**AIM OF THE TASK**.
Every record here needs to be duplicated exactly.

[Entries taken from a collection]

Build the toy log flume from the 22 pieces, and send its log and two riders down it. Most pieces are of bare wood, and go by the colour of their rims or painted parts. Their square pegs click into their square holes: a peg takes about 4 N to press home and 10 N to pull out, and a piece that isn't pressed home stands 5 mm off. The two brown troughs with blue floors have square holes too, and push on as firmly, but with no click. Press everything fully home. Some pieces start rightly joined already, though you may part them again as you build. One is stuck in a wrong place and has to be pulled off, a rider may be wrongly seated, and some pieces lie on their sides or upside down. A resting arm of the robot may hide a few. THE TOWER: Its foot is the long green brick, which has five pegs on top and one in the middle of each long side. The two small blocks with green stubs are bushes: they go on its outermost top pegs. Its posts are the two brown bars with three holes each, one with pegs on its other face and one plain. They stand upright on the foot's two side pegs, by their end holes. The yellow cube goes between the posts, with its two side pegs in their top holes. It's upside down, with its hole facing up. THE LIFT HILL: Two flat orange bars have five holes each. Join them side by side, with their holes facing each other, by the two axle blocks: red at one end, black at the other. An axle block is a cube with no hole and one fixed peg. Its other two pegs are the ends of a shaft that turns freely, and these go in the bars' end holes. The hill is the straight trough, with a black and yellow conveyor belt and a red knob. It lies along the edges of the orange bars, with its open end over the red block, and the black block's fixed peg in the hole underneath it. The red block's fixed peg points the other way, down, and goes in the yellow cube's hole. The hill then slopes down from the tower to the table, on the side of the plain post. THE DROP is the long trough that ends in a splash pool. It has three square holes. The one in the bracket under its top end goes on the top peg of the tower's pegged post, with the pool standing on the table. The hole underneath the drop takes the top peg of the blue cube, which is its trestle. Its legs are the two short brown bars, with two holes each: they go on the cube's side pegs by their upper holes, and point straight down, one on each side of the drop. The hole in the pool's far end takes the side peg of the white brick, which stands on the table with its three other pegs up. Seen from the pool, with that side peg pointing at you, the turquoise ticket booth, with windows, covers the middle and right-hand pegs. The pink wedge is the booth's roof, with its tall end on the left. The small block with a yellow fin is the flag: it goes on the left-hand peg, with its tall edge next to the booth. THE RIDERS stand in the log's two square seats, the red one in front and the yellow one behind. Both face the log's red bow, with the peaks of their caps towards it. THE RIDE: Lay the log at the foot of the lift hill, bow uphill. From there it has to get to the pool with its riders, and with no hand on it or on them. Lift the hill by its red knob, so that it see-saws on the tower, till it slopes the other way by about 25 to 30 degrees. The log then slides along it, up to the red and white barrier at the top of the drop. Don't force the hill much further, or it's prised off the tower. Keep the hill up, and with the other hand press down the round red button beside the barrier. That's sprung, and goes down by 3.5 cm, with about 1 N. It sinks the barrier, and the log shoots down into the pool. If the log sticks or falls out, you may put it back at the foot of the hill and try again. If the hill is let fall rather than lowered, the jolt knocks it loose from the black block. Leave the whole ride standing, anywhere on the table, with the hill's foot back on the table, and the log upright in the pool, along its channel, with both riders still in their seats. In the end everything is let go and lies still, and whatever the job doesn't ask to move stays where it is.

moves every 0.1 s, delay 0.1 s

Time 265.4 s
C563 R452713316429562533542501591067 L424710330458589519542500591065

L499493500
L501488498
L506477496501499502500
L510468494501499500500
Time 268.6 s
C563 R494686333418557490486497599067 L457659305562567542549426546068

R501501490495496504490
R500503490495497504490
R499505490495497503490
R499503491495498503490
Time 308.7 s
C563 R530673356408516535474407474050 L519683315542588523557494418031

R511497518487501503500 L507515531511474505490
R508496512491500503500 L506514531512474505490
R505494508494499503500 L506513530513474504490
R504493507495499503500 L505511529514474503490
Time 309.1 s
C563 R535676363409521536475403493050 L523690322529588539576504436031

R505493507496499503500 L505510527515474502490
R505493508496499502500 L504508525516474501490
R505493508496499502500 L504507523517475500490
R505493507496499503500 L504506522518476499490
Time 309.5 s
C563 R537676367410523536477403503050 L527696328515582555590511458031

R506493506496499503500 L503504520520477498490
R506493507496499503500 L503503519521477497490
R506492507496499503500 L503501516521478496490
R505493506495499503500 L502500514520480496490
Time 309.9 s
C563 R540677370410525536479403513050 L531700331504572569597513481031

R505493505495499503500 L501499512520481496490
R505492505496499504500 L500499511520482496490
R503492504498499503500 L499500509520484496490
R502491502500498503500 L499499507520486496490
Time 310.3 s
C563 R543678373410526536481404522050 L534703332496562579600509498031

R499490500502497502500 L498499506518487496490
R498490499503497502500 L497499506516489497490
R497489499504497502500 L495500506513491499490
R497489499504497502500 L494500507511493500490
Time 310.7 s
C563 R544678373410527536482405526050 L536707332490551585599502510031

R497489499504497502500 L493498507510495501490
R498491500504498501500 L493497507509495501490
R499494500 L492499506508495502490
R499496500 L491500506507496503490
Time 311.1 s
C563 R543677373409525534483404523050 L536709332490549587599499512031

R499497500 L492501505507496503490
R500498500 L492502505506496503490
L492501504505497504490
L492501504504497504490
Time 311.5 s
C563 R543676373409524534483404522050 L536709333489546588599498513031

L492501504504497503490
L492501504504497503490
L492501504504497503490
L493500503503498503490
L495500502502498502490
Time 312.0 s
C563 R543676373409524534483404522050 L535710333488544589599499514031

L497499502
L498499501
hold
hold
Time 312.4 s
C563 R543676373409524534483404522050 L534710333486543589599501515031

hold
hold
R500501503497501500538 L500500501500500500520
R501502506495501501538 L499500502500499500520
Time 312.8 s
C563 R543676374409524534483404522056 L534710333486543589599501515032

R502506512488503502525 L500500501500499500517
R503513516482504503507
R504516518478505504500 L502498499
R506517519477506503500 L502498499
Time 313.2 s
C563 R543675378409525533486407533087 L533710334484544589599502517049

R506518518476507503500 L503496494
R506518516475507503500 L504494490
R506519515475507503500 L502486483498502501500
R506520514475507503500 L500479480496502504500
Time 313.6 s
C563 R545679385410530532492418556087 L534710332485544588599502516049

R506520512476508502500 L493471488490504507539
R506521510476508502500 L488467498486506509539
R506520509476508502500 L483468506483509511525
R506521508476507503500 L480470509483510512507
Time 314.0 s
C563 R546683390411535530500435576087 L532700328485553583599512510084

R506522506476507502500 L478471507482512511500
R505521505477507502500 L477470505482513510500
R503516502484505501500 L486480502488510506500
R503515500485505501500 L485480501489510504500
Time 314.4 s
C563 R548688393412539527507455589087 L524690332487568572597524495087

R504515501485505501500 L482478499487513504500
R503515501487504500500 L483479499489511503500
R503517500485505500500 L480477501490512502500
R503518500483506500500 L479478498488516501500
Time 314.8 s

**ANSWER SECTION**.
Build the toy log flume from the 22 pieces, and send its log and two riders down it. Most pieces are of bare wood, and go by the colour of their rims or painted parts. Their square pegs click into their square holes: a peg takes about 4 N to press home and 10 N to pull out, and a piece that isn't pressed home stands 5 mm off. The two brown troughs with blue floors have square holes too, and push on as firmly, but with no click. Press everything fully home. Some pieces start rightly joined already, though you may part them again as you build. One is stuck in a wrong place and has to be pulled off, a rider may be wrongly seated, and some pieces lie on their sides or upside down. A resting arm of the robot may hide a few. THE TOWER: Its foot is the long green brick, which has five pegs on top and one in the middle of each long side. The two small blocks with green stubs are bushes: they go on its outermost top pegs. Its posts are the two brown bars with three holes each, one with pegs on its other face and one plain. They stand upright on the foot's two side pegs, by their end holes. The yellow cube goes between the posts, with its two side pegs in their top holes. It's upside down, with its hole facing up. THE LIFT HILL: Two flat orange bars have five holes each. Join them side by side, with their holes facing each other, by the two axle blocks: red at one end, black at the other. An axle block is a cube with no hole and one fixed peg. Its other two pegs are the ends of a shaft that turns freely, and these go in the bars' end holes. The hill is the straight trough, with a black and yellow conveyor belt and a red knob. It lies along the edges of the orange bars, with its open end over the red block, and the black block's fixed peg in the hole underneath it. The red block's fixed peg points the other way, down, and goes in the yellow cube's hole. The hill then slopes down from the tower to the table, on the side of the plain post. THE DROP is the long trough that ends in a splash pool. It has three square holes. The one in the bracket under its top end goes on the top peg of the tower's pegged post, with the pool standing on the table. The hole underneath the drop takes the top peg of the blue cube, which is its trestle. Its legs are the two short brown bars, with two holes each: they go on the cube's side pegs by their upper holes, and point straight down, one on each side of the drop. The hole in the pool's far end takes the side peg of the white brick, which stands on the table with its three other pegs up. Seen from the pool, with that side peg pointing at you, the turquoise ticket booth, with windows, covers the middle and right-hand pegs. The pink wedge is the booth's roof, with its tall end on the left. The small block with a yellow fin is the flag: it goes on the left-hand peg, with its tall edge next to the booth. THE RIDERS stand in the log's two square seats, the red one in front and the yellow one behind. Both face the log's red bow, with the peaks of their caps towards it. THE RIDE: Lay the log at the foot of the lift hill, bow uphill. From there it has to get to the pool with its riders, and with no hand on it or on them. Lift the hill by its red knob, so that it see-saws on the tower, till it slopes the other way by about 25 to 30 degrees. The log then slides along it, up to the red and white barrier at the top of the drop. Don't force the hill much further, or it's prised off the tower. Keep the hill up, and with the other hand press down the round red button beside the barrier. That's sprung, and goes down by 3.5 cm, with about 1 N. It sinks the barrier, and the log shoots down into the pool. If the log sticks or falls out, you may put it back at the foot of the hill and try again. If the hill is let fall rather than lowered, the jolt knocks it loose from the black block. Leave the whole ride standing, anywhere on the table, with the hill's foot back on the table, and the log upright in the pool, along its channel, with both riders still in their seats. In the end everything is let go and lies still, and whatever the job doesn't ask to move stays where it is.

moves every 0.1 s, delay 0.1 s

Time 265.4 s
C563 R452713316429562533542501591067 L424710330458589519542500591065

L499493500
L501488498
L506477496501499502500
L510468494501499500500
Time 268.6 s
C563 R494686333418557490486497599067 L457659305562567542549426546068

R501501490495496504490
R500503490495497504490
R499505490495497503490
R499503491495498503490
Time 308.7 s
C563 R530673356408516535474407474050 L519683315542588523557494418031

R511497518487501503500 L507515531511474505490
R508496512491500503500 L506514531512474505490
R505494508494499503500 L506513530513474504490
R504493507495499503500 L505511529514474503490
Time 309.1 s
C563 R535676363409521536475403493050 L523690322529588539576504436031

R505493507496499503500 L505510527515474502490
R505493508496499502500 L504508525516474501490
R505493508496499502500 L504507523517475500490
R505493507496499503500 L504506522518476499490
Time 309.5 s
C563 R537676367410523536477403503050 L527696328515582555590511458031

R506493506496499503500 L503504520520477498490
R506493507496499503500 L503503519521477497490
R506492507496499503500 L503501516521478496490
R505493506495499503500 L502500514520480496490
Time 309.9 s
C563 R540677370410525536479403513050 L531700331504572569597513481031

R505493505495499503500 L501499512520481496490
R505492505496499504500 L500499511520482496490
R503492504498499503500 L499500509520484496490
R502491502500498503500 L499499507520486496490
Time 310.3 s
C563 R543678373410526536481404522050 L534703332496562579600509498031

R499490500502497502500 L498499506518487496490
R498490499503497502500 L497499506516489497490
R497489499504497502500 L495500506513491499490
R497489499504497502500 L494500507511493500490
Time 310.7 s
C563 R544678373410527536482405526050 L536707332490551585599502510031

R497489499504497502500 L493498507510495501490
R498491500504498501500 L493497507509495501490
R499494500 L492499506508495502490
R499496500 L491500506507496503490
Time 311.1 s
C563 R543677373409525534483404523050 L536709332490549587599499512031

R499497500 L492501505507496503490
R500498500 L492502505506496503490
L492501504505497504490
L492501504504497504490
Time 311.5 s
C563 R543676373409524534483404522050 L536709333489546588599498513031

L492501504504497503490
L492501504504497503490
L492501504504497503490
L493500503503498503490
L495500502502498502490
Time 312.0 s
C563 R543676373409524534483404522050 L535710333488544589599499514031

L497499502
L498499501
hold
hold
Time 312.4 s
C563 R543676373409524534483404522050 L534710333486543589599501515031

hold
hold
R500501503497501500538 L500500501500500500520
R501502506495501501538 L499500502500499500520
Time 312.8 s
C563 R543676374409524534483404522056 L534710333486543589599501515032

R502506512488503502525 L500500501500499500517
R503513516482504503507
R504516518478505504500 L502498499
R506517519477506503500 L502498499
Time 313.2 s
C563 R543675378409525533486407533087 L533710334484544589599502517049

R506518518476507503500 L503496494
R506518516475507503500 L504494490
R506519515475507503500 L502486483498502501500
R506520514475507503500 L500479480496502504500
Time 313.6 s
C563 R545679385410530532492418556087 L534710332485544588599502516049

R506520512476508502500 L493471488490504507539
R506521510476508502500 L488467498486506509539
R506520509476508502500 L483468506483509511525
R506521508476507503500 L480470509483510512507
Time 314.0 s
C563 R546683390411535530500435576087 L532700328485553583599512510084

R506522506476507502500 L478471507482512511500
R505521505477507502500 L477470505482513510500
R503516502484505501500 L486480502488510506500
R503515500485505501500 L485480501489510504500
Time 314.4 s
C563 R548688393412539527507455589087 L524690332487568572597524495087

R504515501485505501500 L482478499487513504500
R503515501487504500500 L483479499489511503500
R503517500485505500500 L480477501490512502500
R503518500483506500500 L479478498488516501500
Time 314.8 s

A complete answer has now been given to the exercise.